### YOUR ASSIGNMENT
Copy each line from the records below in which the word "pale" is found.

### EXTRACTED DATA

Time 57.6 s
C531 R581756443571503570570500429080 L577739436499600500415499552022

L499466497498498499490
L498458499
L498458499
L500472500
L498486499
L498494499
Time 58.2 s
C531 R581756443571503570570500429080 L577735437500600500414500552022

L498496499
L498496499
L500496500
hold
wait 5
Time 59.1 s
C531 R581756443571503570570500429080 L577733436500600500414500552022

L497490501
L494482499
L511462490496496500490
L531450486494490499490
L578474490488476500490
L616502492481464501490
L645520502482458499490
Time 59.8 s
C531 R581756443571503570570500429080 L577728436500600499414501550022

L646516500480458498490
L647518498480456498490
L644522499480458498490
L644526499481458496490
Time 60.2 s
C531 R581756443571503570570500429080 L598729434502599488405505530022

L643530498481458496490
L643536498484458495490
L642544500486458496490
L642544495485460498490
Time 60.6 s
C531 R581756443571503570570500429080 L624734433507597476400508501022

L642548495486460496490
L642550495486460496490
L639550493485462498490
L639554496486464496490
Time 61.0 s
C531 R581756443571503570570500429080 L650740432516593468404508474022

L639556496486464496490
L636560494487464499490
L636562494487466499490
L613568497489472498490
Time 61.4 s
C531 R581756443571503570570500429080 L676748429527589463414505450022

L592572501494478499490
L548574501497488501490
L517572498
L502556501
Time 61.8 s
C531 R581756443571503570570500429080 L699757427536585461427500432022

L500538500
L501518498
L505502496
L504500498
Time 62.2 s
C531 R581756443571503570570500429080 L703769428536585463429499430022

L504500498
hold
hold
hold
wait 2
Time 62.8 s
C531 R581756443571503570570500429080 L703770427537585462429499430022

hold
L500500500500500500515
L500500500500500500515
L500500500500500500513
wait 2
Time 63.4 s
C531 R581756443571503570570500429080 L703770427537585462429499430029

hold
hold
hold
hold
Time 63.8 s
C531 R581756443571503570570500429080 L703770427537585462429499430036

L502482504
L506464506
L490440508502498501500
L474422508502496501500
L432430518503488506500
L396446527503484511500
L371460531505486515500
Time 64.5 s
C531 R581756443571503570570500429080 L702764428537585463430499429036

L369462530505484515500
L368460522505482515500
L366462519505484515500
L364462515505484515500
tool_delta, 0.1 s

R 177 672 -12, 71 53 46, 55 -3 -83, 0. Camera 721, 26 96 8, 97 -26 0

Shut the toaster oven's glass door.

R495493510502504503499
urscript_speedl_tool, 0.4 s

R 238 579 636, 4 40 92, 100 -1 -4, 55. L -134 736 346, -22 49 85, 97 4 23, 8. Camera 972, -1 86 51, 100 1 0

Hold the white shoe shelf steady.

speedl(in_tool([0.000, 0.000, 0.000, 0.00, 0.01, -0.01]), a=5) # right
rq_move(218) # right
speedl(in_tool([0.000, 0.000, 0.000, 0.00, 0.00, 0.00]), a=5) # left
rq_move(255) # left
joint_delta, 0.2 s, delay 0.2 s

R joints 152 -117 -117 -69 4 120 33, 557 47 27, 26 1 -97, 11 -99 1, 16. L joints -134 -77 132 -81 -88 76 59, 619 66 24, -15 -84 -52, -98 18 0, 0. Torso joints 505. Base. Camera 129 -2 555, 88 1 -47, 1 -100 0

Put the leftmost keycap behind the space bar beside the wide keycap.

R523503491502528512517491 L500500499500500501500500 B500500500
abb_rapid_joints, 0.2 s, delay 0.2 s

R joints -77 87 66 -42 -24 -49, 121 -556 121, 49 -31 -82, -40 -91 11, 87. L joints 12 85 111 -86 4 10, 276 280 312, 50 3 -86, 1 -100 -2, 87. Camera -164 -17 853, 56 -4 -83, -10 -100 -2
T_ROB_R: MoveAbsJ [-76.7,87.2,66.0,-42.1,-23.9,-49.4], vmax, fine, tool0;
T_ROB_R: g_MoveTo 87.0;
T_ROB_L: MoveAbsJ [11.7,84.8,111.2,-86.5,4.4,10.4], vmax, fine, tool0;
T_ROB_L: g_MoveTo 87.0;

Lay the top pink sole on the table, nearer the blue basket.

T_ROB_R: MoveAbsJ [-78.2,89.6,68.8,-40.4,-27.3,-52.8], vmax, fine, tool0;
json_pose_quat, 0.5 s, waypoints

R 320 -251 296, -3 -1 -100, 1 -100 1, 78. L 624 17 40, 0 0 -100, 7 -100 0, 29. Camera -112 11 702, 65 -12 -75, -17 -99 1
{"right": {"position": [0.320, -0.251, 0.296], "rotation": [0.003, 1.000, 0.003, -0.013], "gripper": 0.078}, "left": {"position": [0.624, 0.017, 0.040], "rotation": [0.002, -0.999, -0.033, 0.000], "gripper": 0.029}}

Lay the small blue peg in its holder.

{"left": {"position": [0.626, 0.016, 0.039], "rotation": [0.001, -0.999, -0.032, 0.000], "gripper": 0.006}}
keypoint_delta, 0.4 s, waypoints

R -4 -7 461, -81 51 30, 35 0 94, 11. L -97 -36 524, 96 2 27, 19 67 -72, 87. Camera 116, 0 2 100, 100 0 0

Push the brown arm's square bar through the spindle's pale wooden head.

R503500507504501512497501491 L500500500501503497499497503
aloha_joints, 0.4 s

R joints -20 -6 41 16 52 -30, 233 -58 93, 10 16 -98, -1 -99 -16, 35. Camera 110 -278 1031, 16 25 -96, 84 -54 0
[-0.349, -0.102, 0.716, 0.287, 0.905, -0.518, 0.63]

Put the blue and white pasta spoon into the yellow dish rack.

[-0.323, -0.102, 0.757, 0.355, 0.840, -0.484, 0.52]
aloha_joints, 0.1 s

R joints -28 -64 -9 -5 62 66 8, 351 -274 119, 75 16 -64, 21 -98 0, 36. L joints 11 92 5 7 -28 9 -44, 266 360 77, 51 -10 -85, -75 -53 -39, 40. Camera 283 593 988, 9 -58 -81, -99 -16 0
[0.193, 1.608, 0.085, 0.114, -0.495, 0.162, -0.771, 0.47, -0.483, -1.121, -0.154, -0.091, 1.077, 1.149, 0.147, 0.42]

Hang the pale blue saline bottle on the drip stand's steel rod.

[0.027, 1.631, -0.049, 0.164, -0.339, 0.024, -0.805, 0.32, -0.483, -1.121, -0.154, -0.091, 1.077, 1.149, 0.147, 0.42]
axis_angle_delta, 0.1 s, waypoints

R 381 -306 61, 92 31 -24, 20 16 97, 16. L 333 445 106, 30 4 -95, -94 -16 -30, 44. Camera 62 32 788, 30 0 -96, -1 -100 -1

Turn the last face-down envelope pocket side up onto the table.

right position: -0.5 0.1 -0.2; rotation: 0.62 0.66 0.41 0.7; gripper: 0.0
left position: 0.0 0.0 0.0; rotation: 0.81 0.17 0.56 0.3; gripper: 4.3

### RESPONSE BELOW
Push the brown arm's square bar through the spindle's pale wooden head.
Hang the pale blue saline bottle on the drip stand's steel rod.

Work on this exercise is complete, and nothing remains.